BHR Pharma LLC, a subsidiary of the Belgian company Besins Healthcare SA, has been named the sole licensee of a new treatment that could very well be a monumental cure for traumatic brain injuries caused by serious debilitating blows to the head. The two-year old company is using a new treatment that involves the female hormone progesterone in eliminating and solving the effects of TBI.
In cooperation with Emory University, which granted the license to BHR Pharma’s President Tom MacAllister, the company plans to begin clinical trials in the beginning of 2010, recruiting recent victims of motor vehicle accidents with serious brain injuries from emergency rooms throughout the U.S. In all, BHR Pharma will begin clinical trials with 1,200 victims from 120 emergency rooms, while Emory University will conduct its own trials with 1,140 victims in 17 medical centers across the country.
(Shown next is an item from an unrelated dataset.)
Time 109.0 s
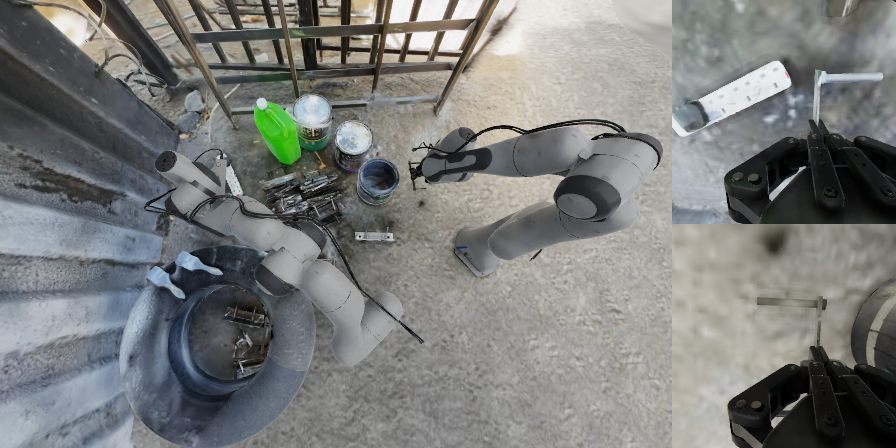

Both sets of clinical trials are purely cooperative and not competitive.
The progesterone treatment was invented in the 1980s, and was developed further by Emory’s Don Stein. BHR Pharma’s team will be able to use its own clinical trial results as well as the Emory trial results in manufacturing a complete treatment for federal approval. Researchers and medical professionals agree that this treatment is revolutionary, in that it is the first of its kind in suppressing and reversing secondary cell damage in the brain after serious trauma induced by an automobile accident.
Once approval is gained by BHR Pharma, the company intends to use the final treatment for victims within eight hours of their automobile accidents. For five days, the progesterone solution will be filtered into the victim’s system, as the hormone will reduce all inflammation in the brain and reverse the body’s natural inclination toward the spread of secondary cell damage.
Currently, there are no U.S. Food and Drug Administration-approved drugs or treatments for traumatic brain injuries, meaning that if BHR Pharma is successful the company will have pulled off a coup in modern medical science. With more than one million cases of TBI reported in U.S. emergency rooms each year, doctors and medical experts have only been able to use emergency surgery to treat these brain injuries.